そろそろ駅が見えて来た時だった。
「あれ、玲奈さんじゃないですか」
一度だけ聞いたことのある、あの女の人の声が私の名前を呼ぶ。
「あなたは……」
「もう、近づかないでって言ってるのに」
その人は、隣にレオくんがいるのにもかかわらず、不気味な笑顔でそう言ってきた。
その人の目は、私だけを捉えている。
「返してよ」
その言葉と同時に、その人の腕が空中へと上がり私を目掛けて下される。
瞬時に目を瞑る。
だけど、その腕が私に当たることはない。
恐る恐る目を開けると、レオさんがその腕を掴んで見たことのない鋭い目で彼女を睨んでいた。
「何、してんの? ていうか、誰?」
「あっ」
その人は、今更レオさんに気付いたのかパッとした表情で彼を見つめている。
「玲奈さんに嫌がらせするなら、許さないよ。
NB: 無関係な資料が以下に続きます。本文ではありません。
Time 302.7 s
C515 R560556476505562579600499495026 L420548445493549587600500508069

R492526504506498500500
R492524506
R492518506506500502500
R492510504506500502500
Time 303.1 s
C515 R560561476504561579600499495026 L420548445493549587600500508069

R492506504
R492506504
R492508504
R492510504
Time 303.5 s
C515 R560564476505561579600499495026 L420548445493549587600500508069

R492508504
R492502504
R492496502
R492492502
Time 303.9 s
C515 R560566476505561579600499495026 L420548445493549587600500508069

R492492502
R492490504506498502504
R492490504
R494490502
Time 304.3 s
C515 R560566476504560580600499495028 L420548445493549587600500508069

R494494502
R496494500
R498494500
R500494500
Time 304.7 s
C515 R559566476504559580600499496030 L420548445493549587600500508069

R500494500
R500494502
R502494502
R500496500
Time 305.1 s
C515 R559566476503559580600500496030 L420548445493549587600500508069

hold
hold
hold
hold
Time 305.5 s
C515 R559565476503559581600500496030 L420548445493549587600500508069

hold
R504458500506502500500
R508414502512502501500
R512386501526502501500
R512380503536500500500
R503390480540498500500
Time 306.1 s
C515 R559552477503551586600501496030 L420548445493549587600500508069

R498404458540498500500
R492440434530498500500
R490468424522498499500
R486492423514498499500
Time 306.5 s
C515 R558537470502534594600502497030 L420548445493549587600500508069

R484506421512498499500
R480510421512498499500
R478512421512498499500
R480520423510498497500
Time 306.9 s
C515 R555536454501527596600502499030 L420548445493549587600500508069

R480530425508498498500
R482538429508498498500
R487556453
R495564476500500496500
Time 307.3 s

女の人であっても」
「ご、ごめんなさい。もうしないですから、許してください」
急に捨てられた子犬のように縮こまって、その目からは涙を流している。
「もう、玲奈さんの前に現れないでくれる? 俺、君の顔覚えてるからね」
「もう、現れないです…………」
その言葉を聞くと、レオさんはその腕をようやく離した。
「謝ってよ、玲奈さんに」
彼女は私の方を見た。
「ごめんなさい……」
それに、なんて答えればいいのか分からない。
だから「もう、いいです」と一言伝えると、その人は走ってどこかへ行ってしまった。
レオさんの手を見ると、微かに震えていて私はついその手を握ってしまう。
まるで台風の様にいきなりこの空間を搔き乱した彼女がいなくなると、再び2人だけになる。